Thanks for your detailed response to my message. I am glad that you can
provide a justification for the flow model for energy transfer used by
the Modelers and others. I am more impressed with the efforts of those
in Modeling Instruction to teach introductory physics than any other
group. Your discussion of the conservative flow of energy using
space-time diagrams with the y and z components suppressed reminded me
of a discussion I read in the book on general relativity by Bernard
Schutz quite a few years ago. The concept of four-dimensional space-time
would not likely be available to beginning ninth or eleventh grade
physics students. I wonder if it would be possible to visualize the flow
of energy using the classical or everyday picture of space and time.
Could one make a video of work done on spring showing some kind of fluid
flowing into the spring system corresponding to its increase in
potential energy? Perhaps more difficult, could one make a video showing
the flow of energy as a fluid in an isolated system of charged particles
(including their electric field) from the electrostatic field into the
kinetic energy of the released particles? I don't see anything in the
modeling materials that actually permits one to visualize the flow of of
a substance-like fluid in energy transfer. Their representational tools
include pie charts and bar graphs with an energy transfer (or flow)
diagram. In either case, they first choose a system. In the pie chart
representation, a sequence of pie charts is shown as something is
happening, each pie chart showing how the internal energy of the system
is apportioned among the various energy storage "containers" -- kinetic,
elastic PE, electrostatic PE, gravitational PE, thermal or dissipated
energy, etc. -- whatever applies to the situation. In the bar graph
representation, bar graphs show how the internal energy of a system is
apportioned before and after the interaction. Between the two graphs is
an energy transfer diagram which is also referred to as an energy flow
diagram. O.K. So the energy actually flows as schematized by the
diagram. The money analogy corresponds to to the amount of internal
energy in the storage "containers" at the time to which a graph (pie or
bar) corresponds. It doesn't describe very physically how the energy is
reapportioned during the interaction, and how flow is involved.
Admittedly, the money analogy is naive. Students wouldn't have been
expected to have taken Economics 600. I suppose it is more like play
money, but Feynman didn't hesitate to use Bruce's toy blocks in the
parable in Sec. 4.1 of the scripture (_Lectures_, Vol. 1) that Leigh
refers to.



John Denker wrote:


Hugh Logan wrote:

> It puts a strain on my intuition to think of





energy flowing into a system consisting of a spring as a consequence of
work done on it by an external force if the flow is like that of a
substance.




What kind of strain? What's the alternative?
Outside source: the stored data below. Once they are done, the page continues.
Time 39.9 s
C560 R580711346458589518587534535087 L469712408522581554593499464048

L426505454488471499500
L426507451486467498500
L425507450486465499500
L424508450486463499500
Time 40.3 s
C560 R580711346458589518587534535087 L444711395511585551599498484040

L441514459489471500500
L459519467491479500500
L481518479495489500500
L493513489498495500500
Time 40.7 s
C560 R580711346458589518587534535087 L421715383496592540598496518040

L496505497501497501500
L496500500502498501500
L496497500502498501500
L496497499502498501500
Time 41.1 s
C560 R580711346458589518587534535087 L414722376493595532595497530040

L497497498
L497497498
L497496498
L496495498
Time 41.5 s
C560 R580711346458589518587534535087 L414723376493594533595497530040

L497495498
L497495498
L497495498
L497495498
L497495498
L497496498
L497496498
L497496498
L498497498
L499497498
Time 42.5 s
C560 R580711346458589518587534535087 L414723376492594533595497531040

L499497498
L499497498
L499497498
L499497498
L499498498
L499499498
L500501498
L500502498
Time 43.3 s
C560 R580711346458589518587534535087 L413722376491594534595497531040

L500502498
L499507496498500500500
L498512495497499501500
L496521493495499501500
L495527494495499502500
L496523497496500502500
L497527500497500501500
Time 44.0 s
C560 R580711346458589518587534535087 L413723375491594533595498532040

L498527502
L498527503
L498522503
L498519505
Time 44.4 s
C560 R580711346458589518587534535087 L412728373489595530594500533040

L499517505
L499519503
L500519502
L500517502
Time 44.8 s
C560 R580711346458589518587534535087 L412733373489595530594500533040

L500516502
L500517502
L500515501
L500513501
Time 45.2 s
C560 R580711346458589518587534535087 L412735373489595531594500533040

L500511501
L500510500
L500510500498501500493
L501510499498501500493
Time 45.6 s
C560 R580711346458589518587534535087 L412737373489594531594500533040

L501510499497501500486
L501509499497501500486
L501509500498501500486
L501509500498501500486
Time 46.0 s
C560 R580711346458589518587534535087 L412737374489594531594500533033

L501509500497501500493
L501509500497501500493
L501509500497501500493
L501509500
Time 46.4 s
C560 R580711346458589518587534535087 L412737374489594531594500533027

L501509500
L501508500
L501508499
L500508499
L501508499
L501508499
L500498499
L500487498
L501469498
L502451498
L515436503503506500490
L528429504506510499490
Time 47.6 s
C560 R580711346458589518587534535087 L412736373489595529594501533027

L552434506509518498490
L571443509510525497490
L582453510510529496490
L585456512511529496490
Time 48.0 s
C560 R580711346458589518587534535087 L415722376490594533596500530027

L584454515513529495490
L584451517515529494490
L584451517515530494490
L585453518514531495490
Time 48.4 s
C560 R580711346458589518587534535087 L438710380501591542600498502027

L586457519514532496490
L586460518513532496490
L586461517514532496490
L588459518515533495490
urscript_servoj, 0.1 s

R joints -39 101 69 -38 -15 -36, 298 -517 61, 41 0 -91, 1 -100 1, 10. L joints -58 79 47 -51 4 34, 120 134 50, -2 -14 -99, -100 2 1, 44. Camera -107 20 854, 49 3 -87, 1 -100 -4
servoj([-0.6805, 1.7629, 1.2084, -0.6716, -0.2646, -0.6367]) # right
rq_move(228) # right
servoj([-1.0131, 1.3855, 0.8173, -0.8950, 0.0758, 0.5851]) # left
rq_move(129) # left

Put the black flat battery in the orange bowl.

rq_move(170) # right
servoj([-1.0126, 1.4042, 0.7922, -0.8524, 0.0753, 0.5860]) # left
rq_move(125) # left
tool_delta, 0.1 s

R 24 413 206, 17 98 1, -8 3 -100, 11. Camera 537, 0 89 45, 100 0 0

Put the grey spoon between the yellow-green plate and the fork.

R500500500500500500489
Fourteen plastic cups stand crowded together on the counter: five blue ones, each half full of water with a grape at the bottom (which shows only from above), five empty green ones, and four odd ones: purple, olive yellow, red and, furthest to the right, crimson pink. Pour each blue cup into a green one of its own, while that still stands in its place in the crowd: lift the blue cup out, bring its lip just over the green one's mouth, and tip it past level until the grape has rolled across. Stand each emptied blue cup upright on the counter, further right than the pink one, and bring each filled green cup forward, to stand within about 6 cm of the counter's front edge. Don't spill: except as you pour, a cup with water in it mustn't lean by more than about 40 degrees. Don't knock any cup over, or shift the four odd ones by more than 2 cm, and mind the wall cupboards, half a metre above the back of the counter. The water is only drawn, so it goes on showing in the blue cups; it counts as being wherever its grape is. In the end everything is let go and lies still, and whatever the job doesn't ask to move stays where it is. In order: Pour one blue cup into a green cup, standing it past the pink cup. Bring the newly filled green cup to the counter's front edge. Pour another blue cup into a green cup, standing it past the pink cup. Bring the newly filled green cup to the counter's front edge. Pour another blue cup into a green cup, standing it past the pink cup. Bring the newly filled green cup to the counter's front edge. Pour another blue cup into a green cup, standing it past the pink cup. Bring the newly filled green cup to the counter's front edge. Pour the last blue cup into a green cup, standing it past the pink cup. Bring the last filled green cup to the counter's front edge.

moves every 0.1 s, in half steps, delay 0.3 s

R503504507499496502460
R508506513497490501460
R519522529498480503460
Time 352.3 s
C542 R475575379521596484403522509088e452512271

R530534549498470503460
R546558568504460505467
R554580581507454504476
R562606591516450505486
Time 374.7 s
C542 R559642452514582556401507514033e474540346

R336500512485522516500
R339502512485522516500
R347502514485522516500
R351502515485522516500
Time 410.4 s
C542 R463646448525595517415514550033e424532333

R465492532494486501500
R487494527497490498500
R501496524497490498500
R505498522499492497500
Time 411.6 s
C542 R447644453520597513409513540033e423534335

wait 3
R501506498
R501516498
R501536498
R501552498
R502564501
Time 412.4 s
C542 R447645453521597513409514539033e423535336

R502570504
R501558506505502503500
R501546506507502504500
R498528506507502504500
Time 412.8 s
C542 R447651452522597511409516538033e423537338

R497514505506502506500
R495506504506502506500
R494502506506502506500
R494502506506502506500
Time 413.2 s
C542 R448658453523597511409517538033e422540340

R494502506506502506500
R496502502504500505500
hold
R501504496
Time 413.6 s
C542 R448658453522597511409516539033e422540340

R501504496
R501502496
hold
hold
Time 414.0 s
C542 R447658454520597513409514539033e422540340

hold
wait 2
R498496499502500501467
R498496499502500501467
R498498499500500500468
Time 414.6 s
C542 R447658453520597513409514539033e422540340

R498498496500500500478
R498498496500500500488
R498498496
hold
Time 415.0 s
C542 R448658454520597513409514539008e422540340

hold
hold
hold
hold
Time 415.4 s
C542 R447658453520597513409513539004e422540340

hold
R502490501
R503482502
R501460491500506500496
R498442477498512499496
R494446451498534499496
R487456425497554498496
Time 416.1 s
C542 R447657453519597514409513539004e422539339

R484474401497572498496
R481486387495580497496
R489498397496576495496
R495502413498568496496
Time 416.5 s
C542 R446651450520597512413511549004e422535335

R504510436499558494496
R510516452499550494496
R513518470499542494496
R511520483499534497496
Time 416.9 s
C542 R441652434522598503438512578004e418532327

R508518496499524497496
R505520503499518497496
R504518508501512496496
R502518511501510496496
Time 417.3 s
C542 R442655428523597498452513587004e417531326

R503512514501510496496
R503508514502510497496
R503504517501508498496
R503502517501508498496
Trying to visualize the flow using the ordinary concepts of space and
time such as one might expect a ninth or eleventh grade student to have.
The alternative, for a high school student, is to say that energy
flows because his bookkeeping tools such as bar graphs separated by a
energy flow diagram tell him that energy has flowed in such a way as to
tell him the mechanisms by which this happened -- unless someone can
come up with a simple (non 4-dimensional space-time) picture of how this
happened. Just saying that energy flows, if not vivifying the flow with
a picture, may be of some help if the student goes on to more advanced
physics to understand it. However, I wonder if the Piagetian goal of
making energy transfer more concrete by regarding energy as a substance
that flows, is helped unless the student can visualize the flow in the
way that the flow of water or molasses can be visualized. Can videos be
made to show the flow of energy? When a baseball is thrown, it is
difficult for me to think of something like a fluid corresponding to the
baseball's energy flowing.





However, it does not bother me to think of the energy
transfer diagrams as flow charts in which the word "flow" is not taken
too literally.




Why not 100% literally?
....






> Unfortunately, the change of mass with





change in rest energy cannot be measured except in a thought experiment,
since the change is too small to be measurable.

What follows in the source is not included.